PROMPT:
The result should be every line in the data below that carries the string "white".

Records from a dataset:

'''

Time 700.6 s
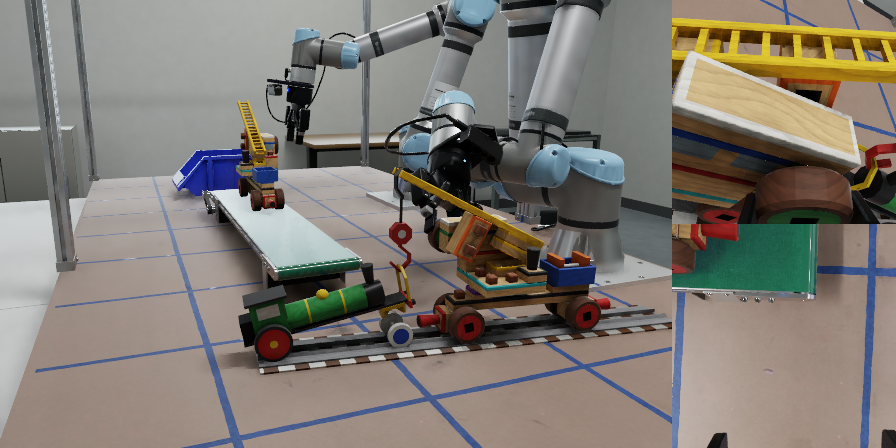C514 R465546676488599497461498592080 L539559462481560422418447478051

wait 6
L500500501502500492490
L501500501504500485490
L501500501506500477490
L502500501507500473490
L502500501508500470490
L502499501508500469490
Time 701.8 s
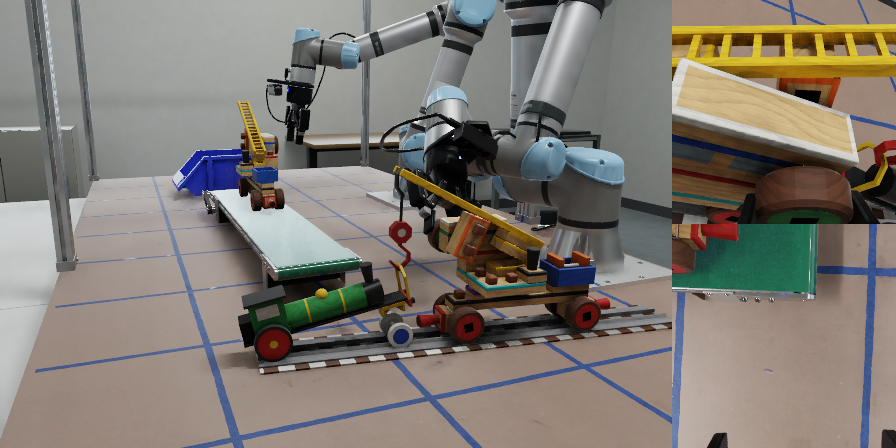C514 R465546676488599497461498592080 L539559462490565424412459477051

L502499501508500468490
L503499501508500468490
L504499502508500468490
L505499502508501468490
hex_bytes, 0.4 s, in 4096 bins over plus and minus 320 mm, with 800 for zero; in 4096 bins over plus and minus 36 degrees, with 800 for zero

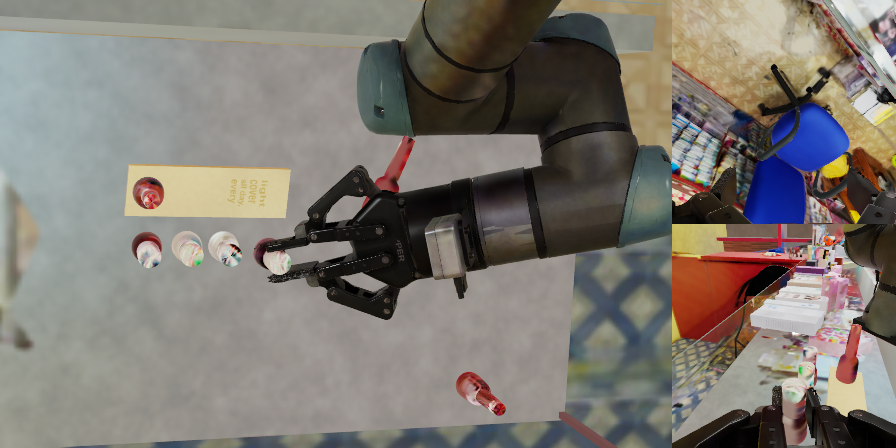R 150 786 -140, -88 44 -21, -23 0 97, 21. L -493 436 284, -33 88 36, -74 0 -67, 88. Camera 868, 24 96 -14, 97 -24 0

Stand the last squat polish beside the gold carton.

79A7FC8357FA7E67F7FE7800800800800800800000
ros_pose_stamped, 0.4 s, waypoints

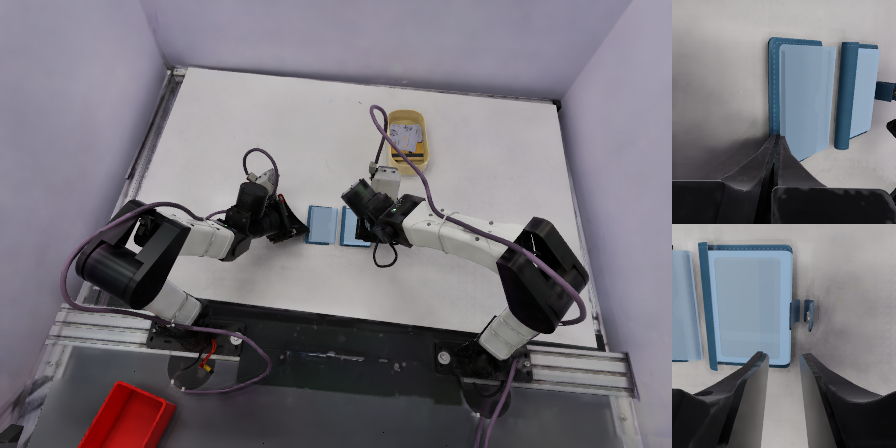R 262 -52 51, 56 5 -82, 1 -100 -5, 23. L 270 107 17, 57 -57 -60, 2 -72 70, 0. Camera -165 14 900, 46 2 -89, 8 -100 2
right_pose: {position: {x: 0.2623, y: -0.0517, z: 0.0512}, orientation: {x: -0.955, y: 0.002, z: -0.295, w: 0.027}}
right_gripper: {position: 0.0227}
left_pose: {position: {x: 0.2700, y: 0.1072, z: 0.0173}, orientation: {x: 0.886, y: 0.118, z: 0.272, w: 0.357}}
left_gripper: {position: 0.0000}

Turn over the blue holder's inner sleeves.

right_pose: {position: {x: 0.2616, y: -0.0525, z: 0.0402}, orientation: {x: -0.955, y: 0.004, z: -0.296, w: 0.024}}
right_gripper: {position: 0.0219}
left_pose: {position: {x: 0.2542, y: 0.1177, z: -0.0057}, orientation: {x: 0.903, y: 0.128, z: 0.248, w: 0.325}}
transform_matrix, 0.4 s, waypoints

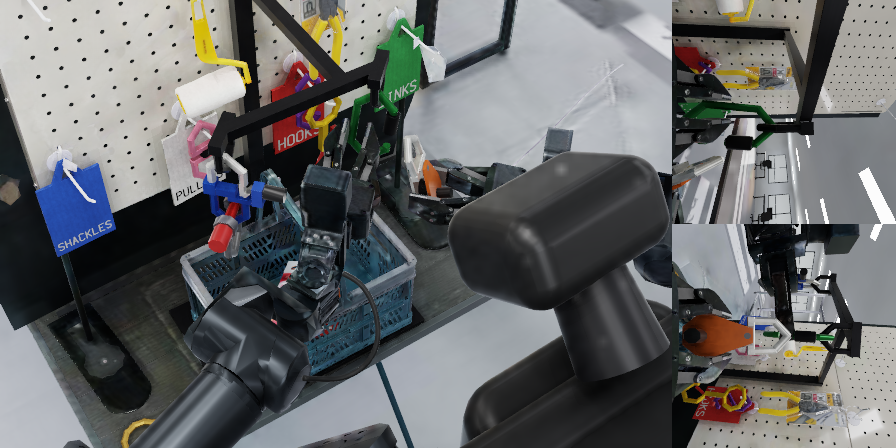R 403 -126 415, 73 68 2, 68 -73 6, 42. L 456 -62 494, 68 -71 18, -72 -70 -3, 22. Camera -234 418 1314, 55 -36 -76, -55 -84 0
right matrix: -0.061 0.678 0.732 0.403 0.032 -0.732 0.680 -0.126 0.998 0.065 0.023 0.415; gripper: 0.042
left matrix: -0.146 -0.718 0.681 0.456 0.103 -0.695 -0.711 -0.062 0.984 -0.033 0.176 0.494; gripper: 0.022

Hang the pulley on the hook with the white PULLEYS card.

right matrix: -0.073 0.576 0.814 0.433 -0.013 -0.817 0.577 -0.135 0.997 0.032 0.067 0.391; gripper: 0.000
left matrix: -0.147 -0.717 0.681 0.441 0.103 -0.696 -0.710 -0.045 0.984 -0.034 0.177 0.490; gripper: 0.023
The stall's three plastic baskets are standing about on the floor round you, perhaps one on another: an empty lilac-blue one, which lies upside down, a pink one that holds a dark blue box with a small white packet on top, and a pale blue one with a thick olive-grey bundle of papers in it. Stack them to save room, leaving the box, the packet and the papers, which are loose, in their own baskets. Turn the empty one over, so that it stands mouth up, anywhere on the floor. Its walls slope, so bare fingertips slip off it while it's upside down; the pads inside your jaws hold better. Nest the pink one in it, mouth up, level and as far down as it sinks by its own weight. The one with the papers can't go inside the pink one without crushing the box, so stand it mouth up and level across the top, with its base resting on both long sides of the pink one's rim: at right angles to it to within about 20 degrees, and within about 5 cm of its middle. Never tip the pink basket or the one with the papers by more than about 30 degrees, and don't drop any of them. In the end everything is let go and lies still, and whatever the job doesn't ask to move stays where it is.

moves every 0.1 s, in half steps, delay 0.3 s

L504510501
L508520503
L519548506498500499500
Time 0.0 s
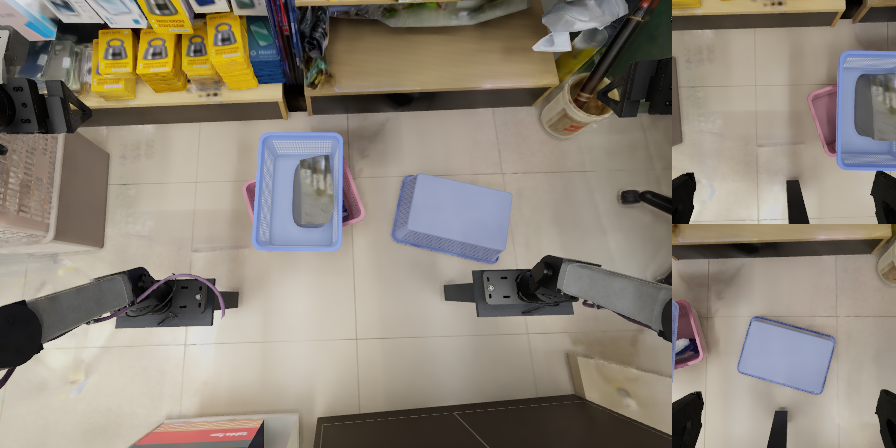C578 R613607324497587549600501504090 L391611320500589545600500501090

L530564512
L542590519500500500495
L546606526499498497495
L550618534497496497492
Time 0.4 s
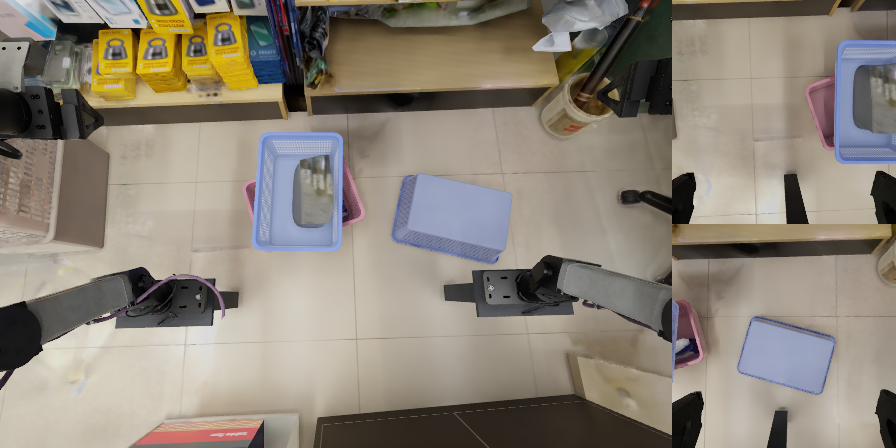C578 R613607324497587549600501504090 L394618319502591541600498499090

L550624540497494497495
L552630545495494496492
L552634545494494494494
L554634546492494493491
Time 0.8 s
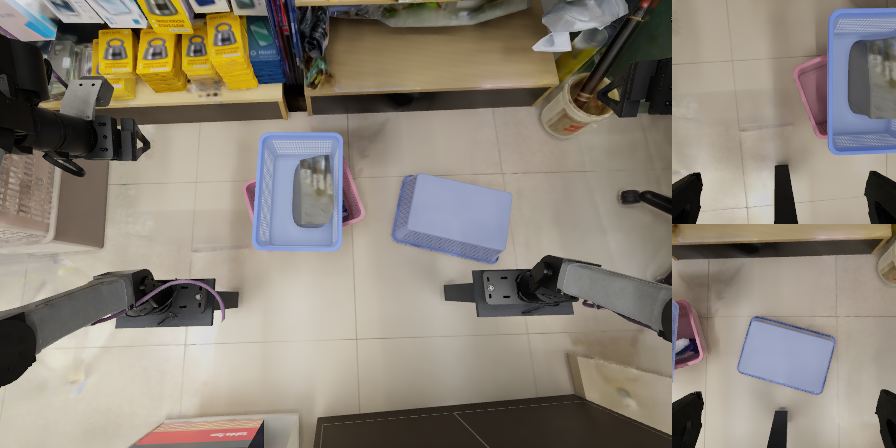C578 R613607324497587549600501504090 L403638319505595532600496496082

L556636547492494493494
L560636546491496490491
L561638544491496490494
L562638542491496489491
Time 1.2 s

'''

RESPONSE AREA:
Hang the pulley on the hook with the white PULLEYS card.
The stall's three plastic baskets are standing about on the floor round you, perhaps one on another: an empty lilac-blue one, which lies upside down, a pink one that holds a dark blue box with a small white packet on top, and a pale blue one with a thick olive-grey bundle of papers in it. Stack them to save room, leaving the box, the packet and the papers, which are loose, in their own baskets. Turn the empty one over, so that it stands mouth up, anywhere on the floor. Its walls slope, so bare fingertips slip off it while it's upside down; the pads inside your jaws hold better. Nest the pink one in it, mouth up, level and as far down as it sinks by its own weight. The one with the papers can't go inside the pink one without crushing the box, so stand it mouth up and level across the top, with its base resting on both long sides of the pink one's rim: at right angles to it to within about 20 degrees, and within about 5 cm of its middle. Never tip the pink basket or the one with the papers by more than about 30 degrees, and don't drop any of them. In the end everything is let go and lies still, and whatever the job doesn't ask to move stays where it is.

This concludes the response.